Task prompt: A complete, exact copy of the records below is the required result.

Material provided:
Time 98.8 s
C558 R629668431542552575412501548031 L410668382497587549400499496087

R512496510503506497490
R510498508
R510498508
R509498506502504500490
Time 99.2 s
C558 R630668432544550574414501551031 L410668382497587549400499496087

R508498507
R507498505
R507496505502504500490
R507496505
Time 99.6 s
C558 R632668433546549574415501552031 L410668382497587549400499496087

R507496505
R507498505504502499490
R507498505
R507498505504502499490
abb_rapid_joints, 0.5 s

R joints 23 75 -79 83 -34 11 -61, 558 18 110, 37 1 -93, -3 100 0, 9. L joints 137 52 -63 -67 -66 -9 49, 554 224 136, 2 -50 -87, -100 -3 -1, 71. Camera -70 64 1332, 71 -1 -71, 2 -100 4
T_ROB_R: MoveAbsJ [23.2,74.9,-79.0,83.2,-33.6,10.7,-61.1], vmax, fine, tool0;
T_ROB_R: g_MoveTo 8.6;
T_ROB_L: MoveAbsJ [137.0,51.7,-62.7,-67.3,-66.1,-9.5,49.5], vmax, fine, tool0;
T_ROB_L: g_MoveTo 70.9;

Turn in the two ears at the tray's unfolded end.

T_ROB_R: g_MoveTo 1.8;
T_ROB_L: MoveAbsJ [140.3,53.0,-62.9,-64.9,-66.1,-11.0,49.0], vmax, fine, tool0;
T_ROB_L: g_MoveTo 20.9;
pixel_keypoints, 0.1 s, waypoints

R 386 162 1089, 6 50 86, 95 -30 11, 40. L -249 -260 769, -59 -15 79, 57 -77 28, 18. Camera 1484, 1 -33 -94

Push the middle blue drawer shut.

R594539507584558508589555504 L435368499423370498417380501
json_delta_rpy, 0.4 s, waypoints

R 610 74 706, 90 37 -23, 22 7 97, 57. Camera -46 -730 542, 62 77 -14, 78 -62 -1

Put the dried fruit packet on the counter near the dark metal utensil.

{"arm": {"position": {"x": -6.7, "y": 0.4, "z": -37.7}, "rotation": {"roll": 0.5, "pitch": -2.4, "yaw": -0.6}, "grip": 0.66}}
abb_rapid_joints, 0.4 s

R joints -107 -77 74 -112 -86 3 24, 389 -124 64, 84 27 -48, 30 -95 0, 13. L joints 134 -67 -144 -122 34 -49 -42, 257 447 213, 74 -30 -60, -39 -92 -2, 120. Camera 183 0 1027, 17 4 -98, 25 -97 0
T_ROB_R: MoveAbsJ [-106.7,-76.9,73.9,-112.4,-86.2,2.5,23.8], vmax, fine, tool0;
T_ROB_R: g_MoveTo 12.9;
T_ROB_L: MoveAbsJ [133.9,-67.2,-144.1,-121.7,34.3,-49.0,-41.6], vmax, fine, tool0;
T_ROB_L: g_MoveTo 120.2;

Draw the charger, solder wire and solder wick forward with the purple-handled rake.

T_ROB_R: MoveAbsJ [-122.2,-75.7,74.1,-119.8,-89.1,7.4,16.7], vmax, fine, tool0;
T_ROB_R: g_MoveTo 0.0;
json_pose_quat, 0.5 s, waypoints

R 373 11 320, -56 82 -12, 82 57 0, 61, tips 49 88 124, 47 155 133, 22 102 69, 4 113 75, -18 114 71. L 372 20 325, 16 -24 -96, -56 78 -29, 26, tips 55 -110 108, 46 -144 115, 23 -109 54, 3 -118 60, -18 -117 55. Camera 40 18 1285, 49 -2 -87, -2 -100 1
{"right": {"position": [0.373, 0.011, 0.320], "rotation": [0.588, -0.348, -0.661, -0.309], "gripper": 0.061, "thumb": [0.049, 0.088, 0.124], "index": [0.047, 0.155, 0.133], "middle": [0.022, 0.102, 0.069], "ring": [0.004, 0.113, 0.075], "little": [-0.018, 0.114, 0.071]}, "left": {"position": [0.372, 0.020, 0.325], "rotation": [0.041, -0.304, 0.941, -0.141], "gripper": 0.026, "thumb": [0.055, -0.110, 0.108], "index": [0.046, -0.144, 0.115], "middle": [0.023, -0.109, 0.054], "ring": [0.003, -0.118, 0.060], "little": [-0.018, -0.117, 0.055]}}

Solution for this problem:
Time 98.8 s
C558 R629668431542552575412501548031 L410668382497587549400499496087

R512496510503506497490
R510498508
R510498508
R509498506502504500490
Time 99.2 s
C558 R630668432544550574414501551031 L410668382497587549400499496087

R508498507
R507498505
R507496505502504500490
R507496505
Time 99.6 s
C558 R632668433546549574415501552031 L410668382497587549400499496087

R507496505
R507498505504502499490
R507498505
R507498505504502499490
abb_rapid_joints, 0.5 s

R joints 23 75 -79 83 -34 11 -61, 558 18 110, 37 1 -93, -3 100 0, 9. L joints 137 52 -63 -67 -66 -9 49, 554 224 136, 2 -50 -87, -100 -3 -1, 71. Camera -70 64 1332, 71 -1 -71, 2 -100 4
T_ROB_R: MoveAbsJ [23.2,74.9,-79.0,83.2,-33.6,10.7,-61.1], vmax, fine, tool0;
T_ROB_R: g_MoveTo 8.6;
T_ROB_L: MoveAbsJ [137.0,51.7,-62.7,-67.3,-66.1,-9.5,49.5], vmax, fine, tool0;
T_ROB_L: g_MoveTo 70.9;

Turn in the two ears at the tray's unfolded end.

T_ROB_R: g_MoveTo 1.8;
T_ROB_L: MoveAbsJ [140.3,53.0,-62.9,-64.9,-66.1,-11.0,49.0], vmax, fine, tool0;
T_ROB_L: g_MoveTo 20.9;
pixel_keypoints, 0.1 s, waypoints

R 386 162 1089, 6 50 86, 95 -30 11, 40. L -249 -260 769, -59 -15 79, 57 -77 28, 18. Camera 1484, 1 -33 -94

Push the middle blue drawer shut.

R594539507584558508589555504 L435368499423370498417380501
json_delta_rpy, 0.4 s, waypoints

R 610 74 706, 90 37 -23, 22 7 97, 57. Camera -46 -730 542, 62 77 -14, 78 -62 -1

Put the dried fruit packet on the counter near the dark metal utensil.

{"arm": {"position": {"x": -6.7, "y": 0.4, "z": -37.7}, "rotation": {"roll": 0.5, "pitch": -2.4, "yaw": -0.6}, "grip": 0.66}}
abb_rapid_joints, 0.4 s

R joints -107 -77 74 -112 -86 3 24, 389 -124 64, 84 27 -48, 30 -95 0, 13. L joints 134 -67 -144 -122 34 -49 -42, 257 447 213, 74 -30 -60, -39 -92 -2, 120. Camera 183 0 1027, 17 4 -98, 25 -97 0
T_ROB_R: MoveAbsJ [-106.7,-76.9,73.9,-112.4,-86.2,2.5,23.8], vmax, fine, tool0;
T_ROB_R: g_MoveTo 12.9;
T_ROB_L: MoveAbsJ [133.9,-67.2,-144.1,-121.7,34.3,-49.0,-41.6], vmax, fine, tool0;
T_ROB_L: g_MoveTo 120.2;

Draw the charger, solder wire and solder wick forward with the purple-handled rake.

T_ROB_R: MoveAbsJ [-122.2,-75.7,74.1,-119.8,-89.1,7.4,16.7], vmax, fine, tool0;
T_ROB_R: g_MoveTo 0.0;
json_pose_quat, 0.5 s, waypoints

R 373 11 320, -56 82 -12, 82 57 0, 61, tips 49 88 124, 47 155 133, 22 102 69, 4 113 75, -18 114 71. L 372 20 325, 16 -24 -96, -56 78 -29, 26, tips 55 -110 108, 46 -144 115, 23 -109 54, 3 -118 60, -18 -117 55. Camera 40 18 1285, 49 -2 -87, -2 -100 1
{"right": {"position": [0.373, 0.011, 0.320], "rotation": [0.588, -0.348, -0.661, -0.309], "gripper": 0.061, "thumb": [0.049, 0.088, 0.124], "index": [0.047, 0.155, 0.133], "middle": [0.022, 0.102, 0.069], "ring": [0.004, 0.113, 0.075], "little": [-0.018, 0.114, 0.071]}, "left": {"position": [0.372, 0.020, 0.325], "rotation": [0.041, -0.304, 0.941, -0.141], "gripper": 0.026, "thumb": [0.055, -0.110, 0.108], "index": [0.046, -0.144, 0.115], "middle": [0.023, -0.109, 0.054], "ring": [0.003, -0.118, 0.060], "little": [-0.018, -0.117, 0.055]}}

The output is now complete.